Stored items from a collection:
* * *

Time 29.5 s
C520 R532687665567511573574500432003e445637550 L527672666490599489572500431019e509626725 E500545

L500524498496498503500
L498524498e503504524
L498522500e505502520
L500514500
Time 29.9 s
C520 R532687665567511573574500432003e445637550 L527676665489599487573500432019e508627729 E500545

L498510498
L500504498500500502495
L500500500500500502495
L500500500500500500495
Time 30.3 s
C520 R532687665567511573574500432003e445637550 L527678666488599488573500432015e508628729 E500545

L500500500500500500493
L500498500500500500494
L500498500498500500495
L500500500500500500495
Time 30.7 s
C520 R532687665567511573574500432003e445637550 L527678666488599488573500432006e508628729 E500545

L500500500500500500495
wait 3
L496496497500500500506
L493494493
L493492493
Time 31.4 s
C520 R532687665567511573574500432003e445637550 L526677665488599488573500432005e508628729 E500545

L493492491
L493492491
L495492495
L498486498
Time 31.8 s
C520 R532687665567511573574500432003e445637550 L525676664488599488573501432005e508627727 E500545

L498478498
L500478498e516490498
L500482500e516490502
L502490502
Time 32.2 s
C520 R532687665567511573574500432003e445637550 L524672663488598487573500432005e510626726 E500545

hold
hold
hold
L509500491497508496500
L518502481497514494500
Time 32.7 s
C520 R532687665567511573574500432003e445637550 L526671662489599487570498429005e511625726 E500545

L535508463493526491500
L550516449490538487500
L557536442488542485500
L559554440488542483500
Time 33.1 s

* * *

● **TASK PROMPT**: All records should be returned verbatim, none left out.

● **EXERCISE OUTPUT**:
Time 29.5 s
C520 R532687665567511573574500432003e445637550 L527672666490599489572500431019e509626725 E500545

L500524498496498503500
L498524498e503504524
L498522500e505502520
L500514500
Time 29.9 s
C520 R532687665567511573574500432003e445637550 L527676665489599487573500432019e508627729 E500545

L498510498
L500504498500500502495
L500500500500500502495
L500500500500500500495
Time 30.3 s
C520 R532687665567511573574500432003e445637550 L527678666488599488573500432015e508628729 E500545

L500500500500500500493
L500498500500500500494
L500498500498500500495
L500500500500500500495
Time 30.7 s
C520 R532687665567511573574500432003e445637550 L527678666488599488573500432006e508628729 E500545

L500500500500500500495
wait 3
L496496497500500500506
L493494493
L493492493
Time 31.4 s
C520 R532687665567511573574500432003e445637550 L526677665488599488573500432005e508628729 E500545

L493492491
L493492491
L495492495
L498486498
Time 31.8 s
C520 R532687665567511573574500432003e445637550 L525676664488599488573501432005e508627727 E500545

L498478498
L500478498e516490498
L500482500e516490502
L502490502
Time 32.2 s
C520 R532687665567511573574500432003e445637550 L524672663488598487573500432005e510626726 E500545

hold
hold
hold
L509500491497508496500
L518502481497514494500
Time 32.7 s
C520 R532687665567511573574500432003e445637550 L526671662489599487570498429005e511625726 E500545

L535508463493526491500
L550516449490538487500
L557536442488542485500
L559554440488542483500
Time 33.1 s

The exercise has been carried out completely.